Une nouvelle figure démocratique s’exprime aujourd’hui dans les formes mêmes des mobilisations. Les occupations de places, de la place Tahrir du Caire au parc Zuccotti à New York – avec Occupy Wall Street – en passant par Athènes, Tunis, Barcelone, Tel Aviv, Paris ou Madrid, ne sont pas de simples manifestations mais toujours d’immenses forums.
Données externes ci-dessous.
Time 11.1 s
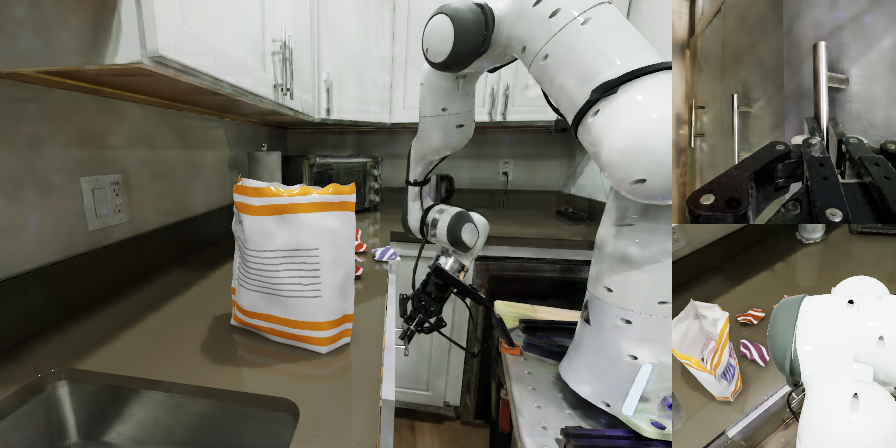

Ces forums manifestent de manière spontanée l’exigence massive d’une expertise populaire et la volonté de construire sans intermédiaire un nouveau récit collectif.

Passer du ressentiment à la puissance

Le travail socialisé de la révolution numérique constitue un peuple socialement et politiquement plus diversifié, plus créatif et plus compétent que jamais dans l’histoire. Ce peuple fait quotidiennement l’expérience de la corruption du débat public et de l’incompétence des pouvoirs. Comment passer du ressentiment à la puissance ? Comment donner confiance et armer cette expertise populaire sans se contenter d’en chercher une « traduction politique » partisane à l’ancienne ? Tel est l’enjeu politique majeur de l’époque.

La gauche du futur, j’espère pouvoir la voir. Elle couve probablement dans toutes ces mobilisations collectives qui, sans la moindre reconnaissance ni visibilité médiatique, travaillent à chercher des possibles à l’échelle où sont les gens qui les animent. Elle se prépare dans le rêve d’une humanité réconciliée avec toutes ses diversités. Elle ne s’imposera qu’en portant l’idée que l’avenir de l’humanité ne peut laisser personne sur le bord du chemin. Et que c’est possible. Il lui manque sans doute encore la confiance.